Se expande el fenómeno “gapper”: el tiempo sabático organizado

El fenómeno “gapper”, que acaba de llegar a España, surgió en Gran Bretaña en la década de los 80 y en la actualidad son más de 200.000 los británicos en edades comprendidas entre los 18 y los 45 años que optan por un año sabático o “gap year” antes o después de comenzar sus estudios universitarios.

Extendido a otras partes de Europa como Holanda, Alemania o los países escandinavos, a España acaba de llegar de forma organizada de la mano de la empresa “Sabática”, que calcula en 11 millones de personas el potencial de público interesado.

Según dijo a Efe Meritxell Morera, una de las creadoras de la compañía, la idea surgió cuando trabajaba en una fundación especializada en viajes destinados a gente joven en Copenhague.

“Para su tiempo sabático muchos participantes se sentían atraídos por programas que les ofrecieran un valor añadido, ya sea en programas educativos, voluntariado o intercambio cultural, y mi socio y yo pensamos que en España existía un nicho de mercado muy relevante en el que podríamos trabajar”, detalló Morera.

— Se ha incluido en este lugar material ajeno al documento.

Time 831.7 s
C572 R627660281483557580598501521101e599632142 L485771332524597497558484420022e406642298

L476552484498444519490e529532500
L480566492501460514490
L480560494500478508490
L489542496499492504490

La empresa ofrece un servicio de consultoría dedicada a organizar distintos programas educativos, de voluntariado social y medioambiental o trabajo en el extranjero.

Los interesados que más solicitan estos servicios son los jóvenes, aunque en el futuro se espera que la demanda crezca entre profesionales con un poder adquisitivo más elevado.

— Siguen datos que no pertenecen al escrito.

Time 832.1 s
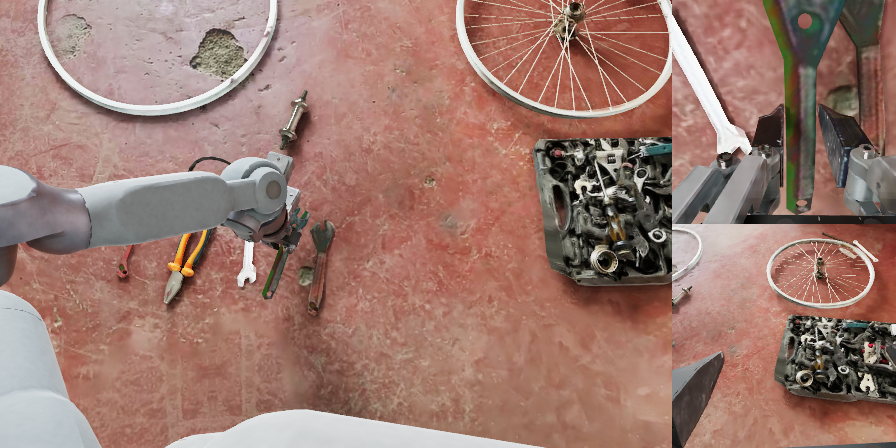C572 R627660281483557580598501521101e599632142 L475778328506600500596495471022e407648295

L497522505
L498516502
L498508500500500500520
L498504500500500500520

Entre sus clientes hay también ejecutivos que necesitan hacer un paréntesis, funcionarios o personas que se toman una excedencia, solteros o parejas sin hijos y quienes desean reorientar completamente su carrera profesional.

“Estudiamos el perfil del interesado y le ofrecemos una respuesta personalizada en función de las habilidades que quiera desarrollar”, explicó Morera.

Un ejemplo: en Noruega un “gapper” puede convivir con una familia de granjeros noruegos y colaborar en tareas agrícolas o vivir en granjas de turismo rural para aprender su cultura e idioma, a cambio de alojamiento, manutención y un dinero “de bolsillo”.

La oferta “gapper” también incluye servicios para empresas, con programas diseñados a medida para aprender una habilidad concreta o incluso participar en actividades de voluntariado de corta estancia.

La duración de los viajes es muy variable, desde un mínimo de una semana o quince días hasta varios meses o un año, según el destino y actividad.

Su coste también oscila mucho dependiendo de estos factores, aunque según Meritxell Morera, existen programas para todos los bolsillos y por ejemplo una estancia de ocho semanas en Arizona (EE.UU.) para conservación del medio ambiente puede costar 726 euros, sin embargo, si el plazo se alarga a doce semanas o más, el coste se reduce a 400.